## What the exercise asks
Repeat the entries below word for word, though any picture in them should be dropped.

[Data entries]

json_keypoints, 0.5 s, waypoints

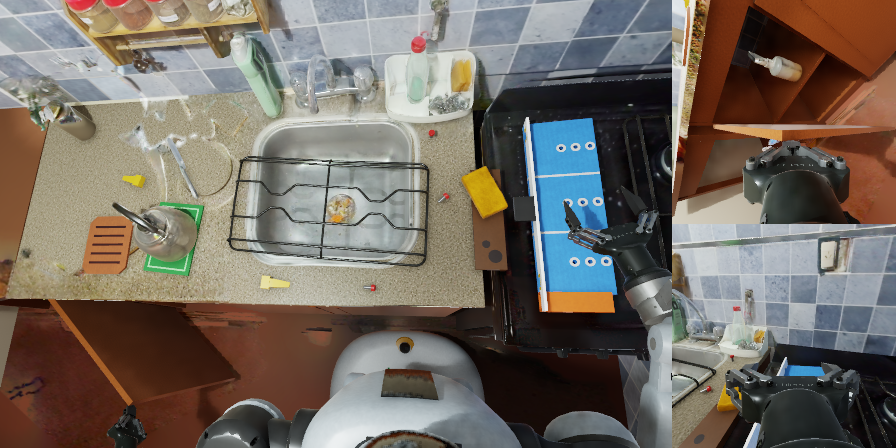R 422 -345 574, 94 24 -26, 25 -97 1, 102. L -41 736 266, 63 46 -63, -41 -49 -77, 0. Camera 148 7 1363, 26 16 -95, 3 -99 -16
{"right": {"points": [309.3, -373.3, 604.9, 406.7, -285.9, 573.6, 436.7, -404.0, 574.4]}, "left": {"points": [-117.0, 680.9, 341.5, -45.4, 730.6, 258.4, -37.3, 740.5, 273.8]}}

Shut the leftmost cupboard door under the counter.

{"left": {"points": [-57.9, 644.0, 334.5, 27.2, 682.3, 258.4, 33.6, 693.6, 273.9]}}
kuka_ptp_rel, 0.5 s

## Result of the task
json_keypoints, 0.5 s, waypoints

R 422 -345 574, 94 24 -26, 25 -97 1, 102. L -41 736 266, 63 46 -63, -41 -49 -77, 0. Camera 148 7 1363, 26 16 -95, 3 -99 -16
{"right": {"points": [309.3, -373.3, 604.9, 406.7, -285.9, 573.6, 436.7, -404.0, 574.4]}, "left": {"points": [-117.0, 680.9, 341.5, -45.4, 730.6, 258.4, -37.3, 740.5, 273.8]}}

Shut the leftmost cupboard door under the counter.

{"left": {"points": [-57.9, 644.0, 334.5, 27.2, 682.3, 258.4, 33.6, 693.6, 273.9]}}
kuka_ptp_rel, 0.5 s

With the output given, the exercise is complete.